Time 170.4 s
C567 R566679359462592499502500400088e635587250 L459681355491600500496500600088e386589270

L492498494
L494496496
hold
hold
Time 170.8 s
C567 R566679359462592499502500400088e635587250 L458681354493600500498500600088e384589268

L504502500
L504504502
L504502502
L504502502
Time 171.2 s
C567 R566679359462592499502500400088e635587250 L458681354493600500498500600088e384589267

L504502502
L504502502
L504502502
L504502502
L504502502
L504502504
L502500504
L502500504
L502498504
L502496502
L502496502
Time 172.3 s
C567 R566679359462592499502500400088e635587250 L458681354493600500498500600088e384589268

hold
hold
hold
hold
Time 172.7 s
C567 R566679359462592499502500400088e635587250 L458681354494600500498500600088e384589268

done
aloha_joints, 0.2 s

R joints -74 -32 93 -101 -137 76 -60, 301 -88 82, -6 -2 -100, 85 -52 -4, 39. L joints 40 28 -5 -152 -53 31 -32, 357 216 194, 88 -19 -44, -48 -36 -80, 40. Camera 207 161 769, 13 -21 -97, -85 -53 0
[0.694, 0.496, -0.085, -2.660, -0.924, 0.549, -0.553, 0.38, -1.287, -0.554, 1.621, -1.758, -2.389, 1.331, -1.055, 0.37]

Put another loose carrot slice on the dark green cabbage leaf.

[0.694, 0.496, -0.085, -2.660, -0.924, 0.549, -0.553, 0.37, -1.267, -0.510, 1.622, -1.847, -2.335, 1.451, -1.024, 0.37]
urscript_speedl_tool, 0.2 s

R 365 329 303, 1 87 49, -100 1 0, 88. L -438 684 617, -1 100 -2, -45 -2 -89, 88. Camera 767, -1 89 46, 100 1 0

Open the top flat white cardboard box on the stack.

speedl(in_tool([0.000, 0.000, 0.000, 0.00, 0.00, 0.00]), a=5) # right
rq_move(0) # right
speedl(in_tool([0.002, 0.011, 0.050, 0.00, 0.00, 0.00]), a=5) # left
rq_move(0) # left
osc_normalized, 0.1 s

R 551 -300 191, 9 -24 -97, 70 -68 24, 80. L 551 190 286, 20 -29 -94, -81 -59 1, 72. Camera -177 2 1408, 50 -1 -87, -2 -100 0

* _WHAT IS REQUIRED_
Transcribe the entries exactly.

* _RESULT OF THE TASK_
Time 170.4 s
C567 R566679359462592499502500400088e635587250 L459681355491600500496500600088e386589270

L492498494
L494496496
hold
hold
Time 170.8 s
C567 R566679359462592499502500400088e635587250 L458681354493600500498500600088e384589268

L504502500
L504504502
L504502502
L504502502
Time 171.2 s
C567 R566679359462592499502500400088e635587250 L458681354493600500498500600088e384589267

L504502502
L504502502
L504502502
L504502502
L504502502
L504502504
L502500504
L502500504
L502498504
L502496502
L502496502
Time 172.3 s
C567 R566679359462592499502500400088e635587250 L458681354493600500498500600088e384589268

hold
hold
hold
hold
Time 172.7 s
C567 R566679359462592499502500400088e635587250 L458681354494600500498500600088e384589268

done
aloha_joints, 0.2 s

R joints -74 -32 93 -101 -137 76 -60, 301 -88 82, -6 -2 -100, 85 -52 -4, 39. L joints 40 28 -5 -152 -53 31 -32, 357 216 194, 88 -19 -44, -48 -36 -80, 40. Camera 207 161 769, 13 -21 -97, -85 -53 0
[0.694, 0.496, -0.085, -2.660, -0.924, 0.549, -0.553, 0.38, -1.287, -0.554, 1.621, -1.758, -2.389, 1.331, -1.055, 0.37]

Put another loose carrot slice on the dark green cabbage leaf.

[0.694, 0.496, -0.085, -2.660, -0.924, 0.549, -0.553, 0.37, -1.267, -0.510, 1.622, -1.847, -2.335, 1.451, -1.024, 0.37]
urscript_speedl_tool, 0.2 s

R 365 329 303, 1 87 49, -100 1 0, 88. L -438 684 617, -1 100 -2, -45 -2 -89, 88. Camera 767, -1 89 46, 100 1 0

Open the top flat white cardboard box on the stack.

speedl(in_tool([0.000, 0.000, 0.000, 0.00, 0.00, 0.00]), a=5) # right
rq_move(0) # right
speedl(in_tool([0.002, 0.011, 0.050, 0.00, 0.00, 0.00]), a=5) # left
rq_move(0) # left
osc_normalized, 0.1 s

R 551 -300 191, 9 -24 -97, 70 -68 24, 80. L 551 190 286, 20 -29 -94, -81 -59 1, 72. Camera -177 2 1408, 50 -1 -87, -2 -100 0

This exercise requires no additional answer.